Not able to compute svd_compressed for bigger matrix

Hi , whenever I am trying to compute svd for comparatively larger matrix not fitting on the gpu, I am getting cuda out of memory error on kaggle 2 x15gb gpu.

from dask_cuda import LocalCUDACluster
from dask.distributed import Client

cluster = LocalCUDACluster()
client = Client(cluster)

import cupy
import dask.array as da
import time

start=time.time()
rs = da.random.RandomState(RandomState=cupy.random.RandomState)
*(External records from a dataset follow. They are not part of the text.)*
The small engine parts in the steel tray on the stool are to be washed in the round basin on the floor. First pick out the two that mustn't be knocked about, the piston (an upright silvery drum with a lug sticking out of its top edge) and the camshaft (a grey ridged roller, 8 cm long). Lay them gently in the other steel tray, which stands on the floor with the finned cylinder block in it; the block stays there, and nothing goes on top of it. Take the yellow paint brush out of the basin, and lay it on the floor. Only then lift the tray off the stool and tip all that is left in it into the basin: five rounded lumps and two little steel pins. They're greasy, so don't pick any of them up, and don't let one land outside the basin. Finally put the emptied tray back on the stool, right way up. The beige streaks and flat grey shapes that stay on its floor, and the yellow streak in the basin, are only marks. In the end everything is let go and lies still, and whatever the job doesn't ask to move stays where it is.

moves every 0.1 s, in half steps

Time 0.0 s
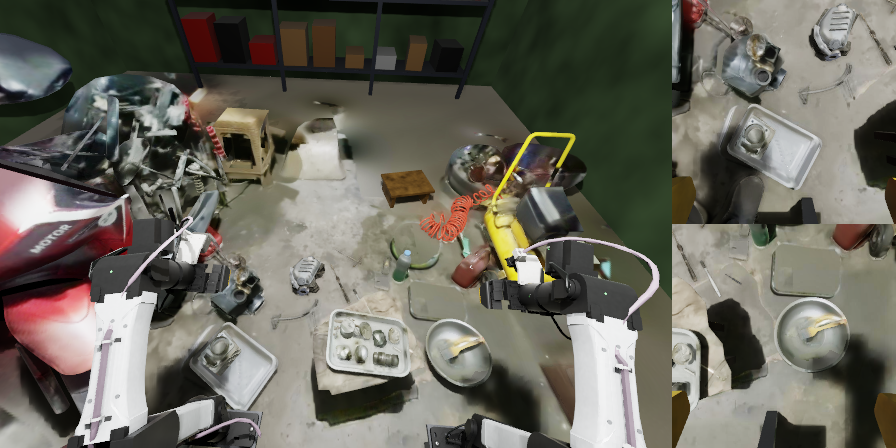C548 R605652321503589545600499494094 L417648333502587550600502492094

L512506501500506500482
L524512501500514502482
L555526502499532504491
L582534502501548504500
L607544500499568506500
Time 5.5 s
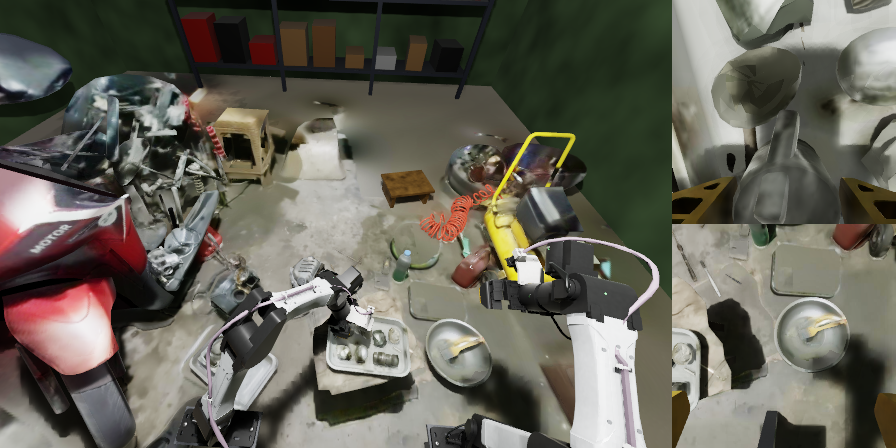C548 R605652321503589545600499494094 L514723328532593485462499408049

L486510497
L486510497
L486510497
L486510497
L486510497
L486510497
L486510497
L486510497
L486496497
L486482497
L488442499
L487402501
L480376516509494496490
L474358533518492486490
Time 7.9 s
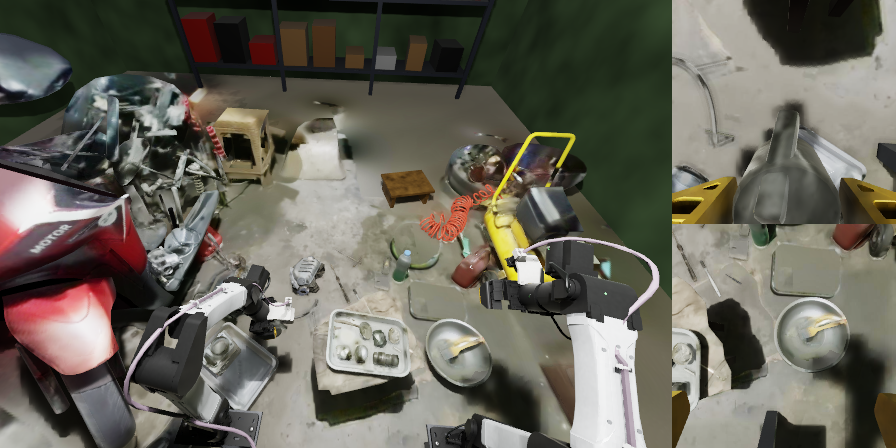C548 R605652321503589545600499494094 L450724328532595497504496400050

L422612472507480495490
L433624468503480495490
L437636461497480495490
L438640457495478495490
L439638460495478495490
# Create the data and run the SVD as normal
x = rs.randint(0, 100, size=(1000000_000, 2_000),
               chunks=(10000, 2000), dtype="uint8")
xp = x.persist()

u, s, v = da.linalg.svd_compressed(xp, k=2000, seed=rs)
v.compute()
u = u.compute()
s = s.compute()
print("ended in ",time.time()-start)

What I want here is to get distributed streaming svd computation implemented. Which means currently we already have distributed svd computation method using cupy for GPU computation but we don’t have streaming distributed svd computation which means even if i have a very huge matrix like with billions of rows and 10k columns then we must be able to compute svd in streaming format like in chunks, and then aggregate the final output on storage if it can’t be loaded on gpu memory.
Apart from that I require incremental distributed streaming svd computation which means , i have a matrix of shape AxB which is actually (1000000_000, 2_000) and after that i have another matrix A+C x B+D of shape (3000000_000, 2_000) where we already have matrix AxB in this new matrix . Now cause we have already computed SVD for matrix AxB we don’t want to recompute svd on this portion of matrix for this new larger matrix which we have already have computed , instead we want svd computed for only this new data only in streaming distributed manner.

Hi @localhost-server, welcome to Dask community!

Here, you are trying to load all the data into memory, is it intended? Did you try without this line?

yes I did tried using this line. like the error i am getting is
and the code was


Like it doesn’t matter whatever I do if the share is very larger then I get out of memory error .

you can check yourself too.

While trying your example, I see that you are trying to compute an array u weighting 14.5 TiB:

I don’t think you have enough memory to get this result on your machine.

Yes, You are absolutely right here. But using streaming distributed SVD computation it must be possible. Even if we have 8 GPUs of 24gb each and data size will be 250 TB. Kindly guide me like how this problem can be solved.

u.compute() is computing all chunks of u and returning it as a standard Numpy Array.
If you want to stream the computation, then you should write the result on disk (big disk), using an appropriate array format (Zarr?).

Even if I keep the size to an extent like areound 30gb it throws an error.

I see on your code you are using copy thus GPU. How much memory do you have on this device ?

I am using kaggle free version. Two 15gb gpu is available.

Compute call is trying to gather all the resulting data into one memory space, so 15GiB maximum in your case.

OK, can this be improved + all other features I enquired for. By the way I didn’t get your designation for dask. Please do share.

Well, you won’t be able to convert a larger than memory array to numpy, this will never be possible. Instead you should try to stream the data to disk using to_zarr or any other output format.

I’m not sure I see the other features you asked, neither what you mean by designation?